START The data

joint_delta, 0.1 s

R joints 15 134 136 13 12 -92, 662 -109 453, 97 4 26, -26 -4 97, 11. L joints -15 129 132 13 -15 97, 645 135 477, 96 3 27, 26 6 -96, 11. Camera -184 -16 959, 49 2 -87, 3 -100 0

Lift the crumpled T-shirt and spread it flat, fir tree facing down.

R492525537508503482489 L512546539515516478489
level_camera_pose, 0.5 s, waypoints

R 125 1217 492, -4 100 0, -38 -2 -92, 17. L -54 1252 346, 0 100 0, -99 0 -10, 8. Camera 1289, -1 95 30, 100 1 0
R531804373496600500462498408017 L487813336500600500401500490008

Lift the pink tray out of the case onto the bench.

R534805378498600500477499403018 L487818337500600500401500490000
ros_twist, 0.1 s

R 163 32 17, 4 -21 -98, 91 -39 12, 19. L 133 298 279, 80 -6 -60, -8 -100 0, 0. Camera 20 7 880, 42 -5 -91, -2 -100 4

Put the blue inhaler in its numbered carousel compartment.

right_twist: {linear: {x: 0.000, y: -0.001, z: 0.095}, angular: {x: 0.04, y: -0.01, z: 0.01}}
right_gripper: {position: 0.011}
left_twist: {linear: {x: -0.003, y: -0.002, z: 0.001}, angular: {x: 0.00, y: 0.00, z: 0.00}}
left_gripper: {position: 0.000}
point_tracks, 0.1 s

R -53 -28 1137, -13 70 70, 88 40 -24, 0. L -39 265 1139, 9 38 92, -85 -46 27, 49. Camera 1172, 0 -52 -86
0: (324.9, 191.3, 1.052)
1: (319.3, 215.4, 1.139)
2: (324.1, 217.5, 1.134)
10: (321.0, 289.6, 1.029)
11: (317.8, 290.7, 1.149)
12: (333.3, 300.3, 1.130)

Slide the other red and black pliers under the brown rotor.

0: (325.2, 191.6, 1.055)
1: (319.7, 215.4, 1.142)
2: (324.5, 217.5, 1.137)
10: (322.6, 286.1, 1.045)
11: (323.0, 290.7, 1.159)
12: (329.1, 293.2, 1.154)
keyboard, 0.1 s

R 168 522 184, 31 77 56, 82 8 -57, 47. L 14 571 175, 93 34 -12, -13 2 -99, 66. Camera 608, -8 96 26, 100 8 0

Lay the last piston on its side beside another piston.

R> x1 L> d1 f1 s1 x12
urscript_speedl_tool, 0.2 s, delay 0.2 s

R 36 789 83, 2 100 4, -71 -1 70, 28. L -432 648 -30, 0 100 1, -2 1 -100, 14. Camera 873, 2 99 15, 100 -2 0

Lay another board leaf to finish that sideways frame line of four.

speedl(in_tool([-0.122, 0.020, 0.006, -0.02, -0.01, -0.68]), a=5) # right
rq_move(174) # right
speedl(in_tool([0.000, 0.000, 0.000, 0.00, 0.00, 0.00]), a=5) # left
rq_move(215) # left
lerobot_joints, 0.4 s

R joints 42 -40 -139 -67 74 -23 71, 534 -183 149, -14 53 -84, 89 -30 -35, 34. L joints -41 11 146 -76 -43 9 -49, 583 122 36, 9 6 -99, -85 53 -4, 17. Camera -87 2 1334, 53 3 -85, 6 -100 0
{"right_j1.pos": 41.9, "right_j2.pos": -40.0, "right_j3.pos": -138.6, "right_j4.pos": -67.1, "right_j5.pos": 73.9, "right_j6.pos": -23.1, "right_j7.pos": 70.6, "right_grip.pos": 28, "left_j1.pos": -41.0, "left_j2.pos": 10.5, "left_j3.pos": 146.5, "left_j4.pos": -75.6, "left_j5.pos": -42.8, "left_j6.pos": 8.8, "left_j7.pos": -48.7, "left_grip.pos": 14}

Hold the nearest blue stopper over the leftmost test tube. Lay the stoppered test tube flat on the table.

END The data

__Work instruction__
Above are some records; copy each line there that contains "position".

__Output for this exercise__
right_gripper: {position: 0.011}
left_gripper: {position: 0.000}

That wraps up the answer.